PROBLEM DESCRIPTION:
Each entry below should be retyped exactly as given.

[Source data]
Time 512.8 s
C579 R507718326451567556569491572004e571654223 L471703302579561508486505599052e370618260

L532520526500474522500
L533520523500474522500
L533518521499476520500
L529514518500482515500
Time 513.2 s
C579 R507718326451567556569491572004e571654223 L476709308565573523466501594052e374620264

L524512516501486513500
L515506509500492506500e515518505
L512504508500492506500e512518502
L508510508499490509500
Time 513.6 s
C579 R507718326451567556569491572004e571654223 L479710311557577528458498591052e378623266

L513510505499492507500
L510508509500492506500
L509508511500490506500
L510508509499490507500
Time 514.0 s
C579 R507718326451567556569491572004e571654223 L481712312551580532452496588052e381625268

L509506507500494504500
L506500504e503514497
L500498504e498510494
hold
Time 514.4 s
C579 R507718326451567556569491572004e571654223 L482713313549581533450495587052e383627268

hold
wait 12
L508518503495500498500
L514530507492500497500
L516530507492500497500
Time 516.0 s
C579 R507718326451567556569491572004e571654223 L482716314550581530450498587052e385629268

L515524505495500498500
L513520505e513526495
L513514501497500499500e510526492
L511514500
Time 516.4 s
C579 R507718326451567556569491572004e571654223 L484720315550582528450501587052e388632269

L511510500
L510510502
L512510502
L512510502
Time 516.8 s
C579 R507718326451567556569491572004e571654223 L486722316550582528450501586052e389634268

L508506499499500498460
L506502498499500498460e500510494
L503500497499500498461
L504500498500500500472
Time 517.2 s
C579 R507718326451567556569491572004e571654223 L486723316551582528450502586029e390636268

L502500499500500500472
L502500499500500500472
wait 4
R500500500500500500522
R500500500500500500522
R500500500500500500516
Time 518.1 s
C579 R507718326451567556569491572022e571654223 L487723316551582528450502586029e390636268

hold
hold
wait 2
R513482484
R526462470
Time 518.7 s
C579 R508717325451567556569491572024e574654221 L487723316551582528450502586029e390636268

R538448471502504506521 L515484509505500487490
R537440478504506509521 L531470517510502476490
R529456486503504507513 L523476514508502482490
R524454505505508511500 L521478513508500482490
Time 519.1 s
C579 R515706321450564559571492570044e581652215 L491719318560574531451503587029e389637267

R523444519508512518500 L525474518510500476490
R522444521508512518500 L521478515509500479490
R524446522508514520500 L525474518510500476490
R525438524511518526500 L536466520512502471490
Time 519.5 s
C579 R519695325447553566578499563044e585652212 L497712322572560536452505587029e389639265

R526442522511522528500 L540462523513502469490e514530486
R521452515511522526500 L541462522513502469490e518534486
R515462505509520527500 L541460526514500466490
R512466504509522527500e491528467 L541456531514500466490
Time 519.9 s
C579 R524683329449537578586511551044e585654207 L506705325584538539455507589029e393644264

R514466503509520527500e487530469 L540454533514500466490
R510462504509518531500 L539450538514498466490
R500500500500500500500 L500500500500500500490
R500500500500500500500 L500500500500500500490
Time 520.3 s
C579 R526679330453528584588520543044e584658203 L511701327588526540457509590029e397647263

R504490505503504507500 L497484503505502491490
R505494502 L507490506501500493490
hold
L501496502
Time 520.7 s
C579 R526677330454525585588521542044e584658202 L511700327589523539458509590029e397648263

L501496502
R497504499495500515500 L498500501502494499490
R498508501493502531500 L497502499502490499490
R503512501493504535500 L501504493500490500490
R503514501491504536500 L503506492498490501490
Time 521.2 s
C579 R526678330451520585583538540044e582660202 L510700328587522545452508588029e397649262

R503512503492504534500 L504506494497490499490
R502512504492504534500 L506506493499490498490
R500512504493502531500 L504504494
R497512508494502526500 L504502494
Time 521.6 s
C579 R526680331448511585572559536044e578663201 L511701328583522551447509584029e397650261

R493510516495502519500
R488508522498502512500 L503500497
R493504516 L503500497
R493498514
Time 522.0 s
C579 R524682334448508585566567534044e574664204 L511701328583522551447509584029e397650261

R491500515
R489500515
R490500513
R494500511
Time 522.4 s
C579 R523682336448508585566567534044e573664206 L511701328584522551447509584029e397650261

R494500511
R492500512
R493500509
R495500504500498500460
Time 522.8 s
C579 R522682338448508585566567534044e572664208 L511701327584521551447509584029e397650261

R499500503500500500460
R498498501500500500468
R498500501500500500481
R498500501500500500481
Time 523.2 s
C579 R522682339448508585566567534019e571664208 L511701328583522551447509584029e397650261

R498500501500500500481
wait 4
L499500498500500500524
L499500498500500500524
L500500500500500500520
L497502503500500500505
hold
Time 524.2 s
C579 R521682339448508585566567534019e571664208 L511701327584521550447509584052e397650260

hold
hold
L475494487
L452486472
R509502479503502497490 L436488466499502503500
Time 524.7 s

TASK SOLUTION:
Time 512.8 s
C579 R507718326451567556569491572004e571654223 L471703302579561508486505599052e370618260

L532520526500474522500
L533520523500474522500
L533518521499476520500
L529514518500482515500
Time 513.2 s
C579 R507718326451567556569491572004e571654223 L476709308565573523466501594052e374620264

L524512516501486513500
L515506509500492506500e515518505
L512504508500492506500e512518502
L508510508499490509500
Time 513.6 s
C579 R507718326451567556569491572004e571654223 L479710311557577528458498591052e378623266

L513510505499492507500
L510508509500492506500
L509508511500490506500
L510508509499490507500
Time 514.0 s
C579 R507718326451567556569491572004e571654223 L481712312551580532452496588052e381625268

L509506507500494504500
L506500504e503514497
L500498504e498510494
hold
Time 514.4 s
C579 R507718326451567556569491572004e571654223 L482713313549581533450495587052e383627268

hold
wait 12
L508518503495500498500
L514530507492500497500
L516530507492500497500
Time 516.0 s
C579 R507718326451567556569491572004e571654223 L482716314550581530450498587052e385629268

L515524505495500498500
L513520505e513526495
L513514501497500499500e510526492
L511514500
Time 516.4 s
C579 R507718326451567556569491572004e571654223 L484720315550582528450501587052e388632269

L511510500
L510510502
L512510502
L512510502
Time 516.8 s
C579 R507718326451567556569491572004e571654223 L486722316550582528450501586052e389634268

L508506499499500498460
L506502498499500498460e500510494
L503500497499500498461
L504500498500500500472
Time 517.2 s
C579 R507718326451567556569491572004e571654223 L486723316551582528450502586029e390636268

L502500499500500500472
L502500499500500500472
wait 4
R500500500500500500522
R500500500500500500522
R500500500500500500516
Time 518.1 s
C579 R507718326451567556569491572022e571654223 L487723316551582528450502586029e390636268

hold
hold
wait 2
R513482484
R526462470
Time 518.7 s
C579 R508717325451567556569491572024e574654221 L487723316551582528450502586029e390636268

R538448471502504506521 L515484509505500487490
R537440478504506509521 L531470517510502476490
R529456486503504507513 L523476514508502482490
R524454505505508511500 L521478513508500482490
Time 519.1 s
C579 R515706321450564559571492570044e581652215 L491719318560574531451503587029e389637267

R523444519508512518500 L525474518510500476490
R522444521508512518500 L521478515509500479490
R524446522508514520500 L525474518510500476490
R525438524511518526500 L536466520512502471490
Time 519.5 s
C579 R519695325447553566578499563044e585652212 L497712322572560536452505587029e389639265

R526442522511522528500 L540462523513502469490e514530486
R521452515511522526500 L541462522513502469490e518534486
R515462505509520527500 L541460526514500466490
R512466504509522527500e491528467 L541456531514500466490
Time 519.9 s
C579 R524683329449537578586511551044e585654207 L506705325584538539455507589029e393644264

R514466503509520527500e487530469 L540454533514500466490
R510462504509518531500 L539450538514498466490
R500500500500500500500 L500500500500500500490
R500500500500500500500 L500500500500500500490
Time 520.3 s
C579 R526679330453528584588520543044e584658203 L511701327588526540457509590029e397647263

R504490505503504507500 L497484503505502491490
R505494502 L507490506501500493490
hold
L501496502
Time 520.7 s
C579 R526677330454525585588521542044e584658202 L511700327589523539458509590029e397648263

L501496502
R497504499495500515500 L498500501502494499490
R498508501493502531500 L497502499502490499490
R503512501493504535500 L501504493500490500490
R503514501491504536500 L503506492498490501490
Time 521.2 s
C579 R526678330451520585583538540044e582660202 L510700328587522545452508588029e397649262

R503512503492504534500 L504506494497490499490
R502512504492504534500 L506506493499490498490
R500512504493502531500 L504504494
R497512508494502526500 L504502494
Time 521.6 s
C579 R526680331448511585572559536044e578663201 L511701328583522551447509584029e397650261

R493510516495502519500
R488508522498502512500 L503500497
R493504516 L503500497
R493498514
Time 522.0 s
C579 R524682334448508585566567534044e574664204 L511701328583522551447509584029e397650261

R491500515
R489500515
R490500513
R494500511
Time 522.4 s
C579 R523682336448508585566567534044e573664206 L511701328584522551447509584029e397650261

R494500511
R492500512
R493500509
R495500504500498500460
Time 522.8 s
C579 R522682338448508585566567534044e572664208 L511701327584521551447509584029e397650261

R499500503500500500460
R498498501500500500468
R498500501500500500481
R498500501500500500481
Time 523.2 s
C579 R522682339448508585566567534019e571664208 L511701328583522551447509584029e397650261

R498500501500500500481
wait 4
L499500498500500500524
L499500498500500500524
L500500500500500500520
L497502503500500500505
hold
Time 524.2 s
C579 R521682339448508585566567534019e571664208 L511701327584521550447509584052e397650260

hold
hold
L475494487
L452486472
R509502479503502497490 L436488466499502503500
Time 524.7 s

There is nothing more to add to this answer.